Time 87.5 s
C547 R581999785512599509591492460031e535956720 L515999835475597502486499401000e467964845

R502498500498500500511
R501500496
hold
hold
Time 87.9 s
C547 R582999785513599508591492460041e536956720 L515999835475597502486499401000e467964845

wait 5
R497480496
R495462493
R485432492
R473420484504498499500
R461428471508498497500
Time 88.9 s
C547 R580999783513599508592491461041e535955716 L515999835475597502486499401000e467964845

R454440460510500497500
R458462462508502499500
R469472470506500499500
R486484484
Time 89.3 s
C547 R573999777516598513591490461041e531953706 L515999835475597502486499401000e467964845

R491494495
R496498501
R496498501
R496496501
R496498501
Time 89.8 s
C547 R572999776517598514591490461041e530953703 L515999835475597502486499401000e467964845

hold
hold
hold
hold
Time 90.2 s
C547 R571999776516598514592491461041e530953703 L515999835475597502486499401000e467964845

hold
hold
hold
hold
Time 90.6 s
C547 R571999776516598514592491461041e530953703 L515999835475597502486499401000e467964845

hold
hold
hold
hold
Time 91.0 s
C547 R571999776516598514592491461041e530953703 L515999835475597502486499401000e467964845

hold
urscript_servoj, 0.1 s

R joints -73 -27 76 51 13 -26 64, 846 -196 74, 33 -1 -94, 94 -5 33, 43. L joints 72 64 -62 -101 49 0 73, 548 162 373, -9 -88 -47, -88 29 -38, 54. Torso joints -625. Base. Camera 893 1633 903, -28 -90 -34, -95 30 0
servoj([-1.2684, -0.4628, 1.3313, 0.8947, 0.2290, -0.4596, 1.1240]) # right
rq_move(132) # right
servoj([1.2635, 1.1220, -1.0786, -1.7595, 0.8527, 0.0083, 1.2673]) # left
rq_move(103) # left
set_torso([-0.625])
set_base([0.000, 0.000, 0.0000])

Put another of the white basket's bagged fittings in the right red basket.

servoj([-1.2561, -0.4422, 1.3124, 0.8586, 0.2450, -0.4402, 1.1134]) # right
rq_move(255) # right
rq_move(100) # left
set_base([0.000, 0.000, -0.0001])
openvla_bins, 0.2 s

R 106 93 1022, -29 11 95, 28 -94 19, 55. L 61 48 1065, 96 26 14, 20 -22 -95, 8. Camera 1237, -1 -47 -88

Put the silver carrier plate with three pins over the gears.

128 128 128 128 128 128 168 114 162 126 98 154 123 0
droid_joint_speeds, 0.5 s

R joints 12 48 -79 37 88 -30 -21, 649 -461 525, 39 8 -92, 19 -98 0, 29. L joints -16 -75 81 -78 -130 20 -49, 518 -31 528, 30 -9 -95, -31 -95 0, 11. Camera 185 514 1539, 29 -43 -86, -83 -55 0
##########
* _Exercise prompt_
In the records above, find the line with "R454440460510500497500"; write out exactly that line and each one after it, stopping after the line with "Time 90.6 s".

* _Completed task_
R454440460510500497500
R458462462508502499500
R469472470506500499500
R486484484
Time 89.3 s
C547 R573999777516598513591490461041e531953706 L515999835475597502486499401000e467964845

R491494495
R496498501
R496498501
R496496501
R496498501
Time 89.8 s
C547 R572999776517598514591490461041e530953703 L515999835475597502486499401000e467964845

hold
hold
hold
hold
Time 90.2 s
C547 R571999776516598514592491461041e530953703 L515999835475597502486499401000e467964845

hold
hold
hold
hold
Time 90.6 s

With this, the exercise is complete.